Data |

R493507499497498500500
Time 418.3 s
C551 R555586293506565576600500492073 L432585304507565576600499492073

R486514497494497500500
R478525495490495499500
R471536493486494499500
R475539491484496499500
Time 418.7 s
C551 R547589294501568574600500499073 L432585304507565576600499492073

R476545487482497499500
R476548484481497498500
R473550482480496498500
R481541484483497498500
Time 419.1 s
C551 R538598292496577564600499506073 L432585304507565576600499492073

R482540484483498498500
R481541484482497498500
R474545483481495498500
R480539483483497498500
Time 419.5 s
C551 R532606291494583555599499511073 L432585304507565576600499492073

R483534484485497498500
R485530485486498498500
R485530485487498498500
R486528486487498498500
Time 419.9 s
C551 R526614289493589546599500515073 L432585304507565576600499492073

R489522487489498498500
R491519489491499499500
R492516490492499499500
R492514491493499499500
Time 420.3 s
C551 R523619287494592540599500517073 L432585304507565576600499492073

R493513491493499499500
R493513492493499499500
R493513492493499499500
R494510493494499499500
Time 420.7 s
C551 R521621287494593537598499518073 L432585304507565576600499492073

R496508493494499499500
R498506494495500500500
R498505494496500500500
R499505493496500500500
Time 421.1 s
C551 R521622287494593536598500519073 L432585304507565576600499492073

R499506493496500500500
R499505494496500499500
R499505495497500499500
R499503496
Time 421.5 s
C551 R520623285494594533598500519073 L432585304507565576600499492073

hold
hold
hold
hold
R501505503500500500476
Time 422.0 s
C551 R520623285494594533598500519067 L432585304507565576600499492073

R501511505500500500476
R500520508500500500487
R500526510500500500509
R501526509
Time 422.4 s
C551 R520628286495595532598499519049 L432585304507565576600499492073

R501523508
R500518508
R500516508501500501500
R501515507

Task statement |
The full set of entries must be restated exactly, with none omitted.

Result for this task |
R493507499497498500500
Time 418.3 s
C551 R555586293506565576600500492073 L432585304507565576600499492073

R486514497494497500500
R478525495490495499500
R471536493486494499500
R475539491484496499500
Time 418.7 s
C551 R547589294501568574600500499073 L432585304507565576600499492073

R476545487482497499500
R476548484481497498500
R473550482480496498500
R481541484483497498500
Time 419.1 s
C551 R538598292496577564600499506073 L432585304507565576600499492073

R482540484483498498500
R481541484482497498500
R474545483481495498500
R480539483483497498500
Time 419.5 s
C551 R532606291494583555599499511073 L432585304507565576600499492073

R483534484485497498500
R485530485486498498500
R485530485487498498500
R486528486487498498500
Time 419.9 s
C551 R526614289493589546599500515073 L432585304507565576600499492073

R489522487489498498500
R491519489491499499500
R492516490492499499500
R492514491493499499500
Time 420.3 s
C551 R523619287494592540599500517073 L432585304507565576600499492073

R493513491493499499500
R493513492493499499500
R493513492493499499500
R494510493494499499500
Time 420.7 s
C551 R521621287494593537598499518073 L432585304507565576600499492073

R496508493494499499500
R498506494495500500500
R498505494496500500500
R499505493496500500500
Time 421.1 s
C551 R521622287494593536598500519073 L432585304507565576600499492073

R499506493496500500500
R499505494496500499500
R499505495497500499500
R499503496
Time 421.5 s
C551 R520623285494594533598500519073 L432585304507565576600499492073

hold
hold
hold
hold
R501505503500500500476
Time 422.0 s
C551 R520623285494594533598500519067 L432585304507565576600499492073

R501511505500500500476
R500520508500500500487
R500526510500500500509
R501526509
Time 422.4 s
C551 R520628286495595532598499519049 L432585304507565576600499492073

R501523508
R500518508
R500516508501500501500
R501515507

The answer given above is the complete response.